If the cost of college makes you gulp — and, not to scare you, but it should — you may breathe easier when you realize there is a way to save for college that could help you save on your tax bill too.
The answer is a 529 plan. The arcane name comes from the section of the Internal Revenue Code that created it.
529 plans explained
A 529 plan is a tax-advantaged savings plan designed to encourage saving for future education costs. 529 plans are sponsored by states, state agencies, or educational institutions. They are authorized by Section 529 of the Internal Revenue Code. Earnings in a 529 plan grow tax-deferred, and withdrawals are tax-free if used for qualified education expenses such as tuition, fees, books, and room and board.
Here’s what you need to know about 529 plans and how they work:
529 Plans are tax-advantaged
When you use a 529, you'll pay less in taxes so you can save more for your child's college tuition. Your contributions grow tax-deferred. Withdrawals are free from federal income taxes as long as the money is used for “qualified college costs,” which include tuition, fees, room and board, books and even technology.
Your state’s 529 plan may offer, in addition, a full or partial state tax deduction, although this really varies by state. See how your state plan measures up to others with the plan comparison function at Savingforcollege.com.
While all 50 states and the District of Columbia offer at least one 529 plan, you’re not obligated to stick with your state’s plan, and your choice doesn’t have any impact on where your Studious Stella or Stanley eventually heads to school.
Most plans offer “age-based portfolios,” which means that the fund is more aggressive when your child is younger, in the hopes you notch some major gains, and then it will automatically adjust into a more conservative allocation the closer your child gets to college age, guarding against a nasty plummet that could wipe out your savings.
529 Plans require a custodian
A custodian (anyone, it doesn't have to be a family member) can open a 529 plan, as long as they are a US citizen or permanent resident and have a social security number or tax ID. The custodian, or account holder, is the person who opens the 529 plan and controls the money in the account. Often, it makes sense for the custodian to be the child’s parent.
Here’s why: If you make your child the account holder, the assets in the account will be more heavily factored into federal financial aid formulas. Translation: Your student may be awarded less financial aid.
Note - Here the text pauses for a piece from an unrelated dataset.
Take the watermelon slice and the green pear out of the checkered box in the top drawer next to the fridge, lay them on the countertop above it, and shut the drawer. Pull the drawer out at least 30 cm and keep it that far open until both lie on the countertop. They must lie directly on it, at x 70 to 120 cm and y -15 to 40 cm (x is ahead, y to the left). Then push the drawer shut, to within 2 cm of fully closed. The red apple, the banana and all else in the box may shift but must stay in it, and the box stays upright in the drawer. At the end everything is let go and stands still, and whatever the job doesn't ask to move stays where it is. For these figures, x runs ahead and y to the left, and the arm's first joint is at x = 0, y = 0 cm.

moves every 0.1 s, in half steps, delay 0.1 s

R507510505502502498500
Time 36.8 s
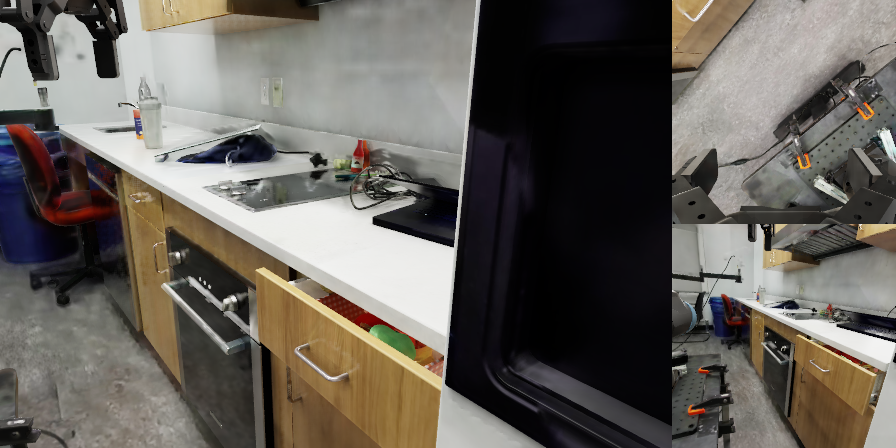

If anyone else--for example, a grandparent or other relative--opens a 529 account on behalf of the child, any distributions will be considered untaxed income for the student on financial aid forms. However, due to changes to federal student aid forms beginning with the 2024 to 2025 academic year, students no longer have to report cash support on their FAFSA. This means distributions from a grandparent or other non-parent-relative’s 529 plan will not impact financial aid.
The money has to be spent specifically on educational expenses for the “beneficiary,” so that’s where you put your child’s name. If you have more than one child, you might want to set up separate accounts for each.
You can transfer a 529 plan if your child doesn’t go to college
All that saving and your child picks a career that doesn’t require college? Don’t worry, you can preserve the tax benefits by changing the name of the beneficiary, which is allowed once per year. You can designate any other relative — a lucky niece or nephew, perhaps — or you might decide that you’ve always wanted another degree.
If there’s no scenario under which you can use the 529 funds for educational expenses, all is not lost. You can still withdraw the money for any use, although you’ll have to pay the applicable income tax as well as a 10 percent penalty on money the fund earned. There are some exceptions to the 10 percent penalty, such as if the beneficiary becomes incapacitated. In addition, the penalty is waived if the beneficiary attends an academy that’s a branch of the U.S. service or gets a scholarship.
Start saving into a 529 plan early
It’s literally never too early to start saving: If you sock away $250 a month in a 529 plan for your newborn, you’ll have nearly $100,000 saved for college when your baby turns 18, assuming a 6 percent annual rate of return.
But it’s also never too late, so even if your kid’s current wheels are more of the real Jeep variety than a battery-powered model, you still might want to look into the benefits of a 529.
All investments carry some level of risk including the potential loss of principal invested. No investment strategy can guarantee a profit or protect against loss.